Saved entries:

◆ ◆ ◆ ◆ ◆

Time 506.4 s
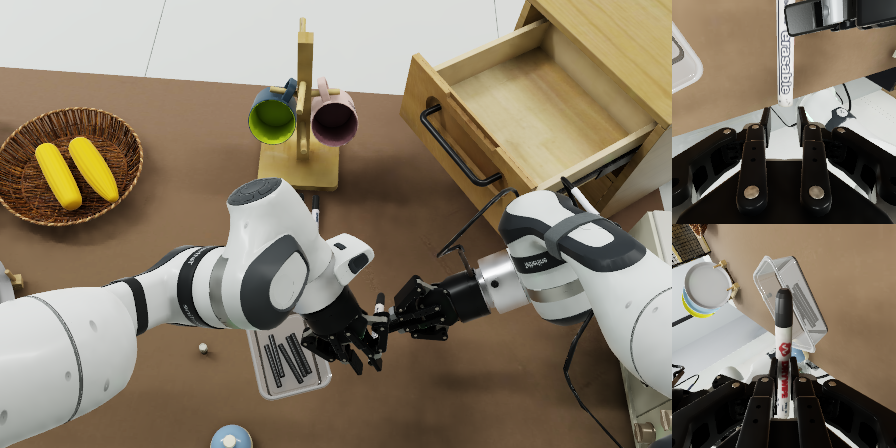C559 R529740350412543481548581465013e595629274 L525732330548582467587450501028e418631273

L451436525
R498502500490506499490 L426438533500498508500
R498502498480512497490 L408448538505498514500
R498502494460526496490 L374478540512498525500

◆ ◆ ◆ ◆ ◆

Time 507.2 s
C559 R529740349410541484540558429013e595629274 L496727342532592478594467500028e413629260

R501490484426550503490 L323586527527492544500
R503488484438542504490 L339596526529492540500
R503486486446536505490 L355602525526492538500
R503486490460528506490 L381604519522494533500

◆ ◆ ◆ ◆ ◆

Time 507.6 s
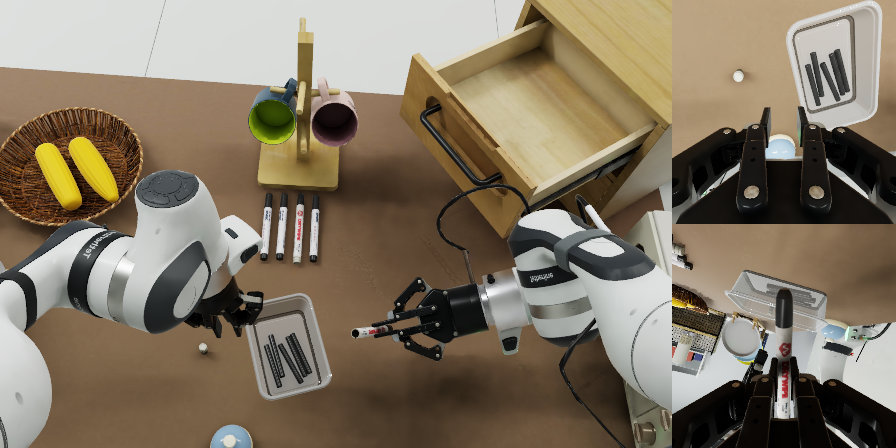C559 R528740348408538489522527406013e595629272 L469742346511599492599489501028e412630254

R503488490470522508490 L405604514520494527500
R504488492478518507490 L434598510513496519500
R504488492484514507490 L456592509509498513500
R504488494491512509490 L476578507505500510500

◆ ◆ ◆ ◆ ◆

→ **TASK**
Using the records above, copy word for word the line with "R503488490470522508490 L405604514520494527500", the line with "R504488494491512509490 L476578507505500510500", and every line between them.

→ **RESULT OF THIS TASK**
R503488490470522508490 L405604514520494527500
R504488492478518507490 L434598510513496519500
R504488492484514507490 L456592509509498513500
R504488494491512509490 L476578507505500510500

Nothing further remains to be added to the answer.